In the dynamic model, we assume no knowledge about the access pattern. An adversary specifies accesses at runtime. Here we develop dynamic caching strategies that also aim to minimize the congestion on trees, meshes, and clustered networks. These strategies are investigated in a competitive model. For example, we achieve competitive ratio 3 for tree–connected networks and competitive ratio  $O(d \cdot \log n)$  for d–dimensional meshes of size n. Further, we present an  $\Omega(\log n/d)$  lower bound for the competitive ratio for on–line routing in meshes, which implies that the achieved upper bound on the competitive ratio for meshes of constant dimension is optimal.
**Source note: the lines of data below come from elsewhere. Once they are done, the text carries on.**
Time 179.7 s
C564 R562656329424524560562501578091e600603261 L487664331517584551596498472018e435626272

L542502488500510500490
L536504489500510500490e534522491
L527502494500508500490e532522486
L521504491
#### Sorting on a Massively Parallel System Using a Library of Basic Primitives: Modeling and Experimental Results

by Rolf Wanka (joint work with Alf Wachsmann)

A comparative study of implementations of the following sorting algorithms on the Parsytec SC320 reconfigurable, asynchronous, massively parallel MIMD machine was presented: Bitonic Sort, Odd-Even Merge Sort, Odd-Even Merge Sort with guarded split&merge, and two variants of Samplesort. The experiments are performed on 2- up to 5-dimensional wrapped butterfly networks with 8 up to 160 processors. We make use of library functions that provide primitives for global variables and synchronization, and we show that

it is possible to implement efficient and portable programs easily. In order to predict the performance, we model the runtime of an access to a global variable by a certain trilinear function and the runtime of a synchronization by a certain bilinear function. Our experiments show that, in the context of parallel sorting, this model that can be applied easily is sufficiently detailed to give good runtime predictions. The experiments confirming the predictions point out that Odd-Even Merge Sort with guarded split&merge is the fastest method if the processors hold few keys. If there are many keys per processor, a combination of Samplesort and Odd-Even Merge Sort is the fastest method.

## **Open Problems**

(posed during an open problems session on wednesday evening).

#### ERNST MAYR

We consider the problem of embedding 1-1 binary trees into hypercubes. The minimal hypercube whose size is at least that of the tree is called the *optimal* hypercube for the tree. The dilation of an embedding is the maximal length of a path to which a tree edge gets mapped.

- 1. (Havel's conjecture) Can all binary trees be embedded into their optimal hypercube with dilation 2?
- 2. Try to find an efficient embedding algorithm for embedding binary trees into their optimal hypercube with dilation  $\leq 4$ .
- 3. Is it true that all balanced binary trees are subgraphs of their optimal hypercube?

#### FRIEDHELM MEYER AUF DER HEIDE

A pyramid graph  $P_m$  consists of nodes  $V_m = \{\langle l, i \rangle, l = 1, \dots, m, i = 1, \dots, l\}$  and directed edges  $\{(\langle l+1, i \rangle, \langle l, j \rangle), l = 1, \dots, m-1, j \in \{i-1, i\}\}$ .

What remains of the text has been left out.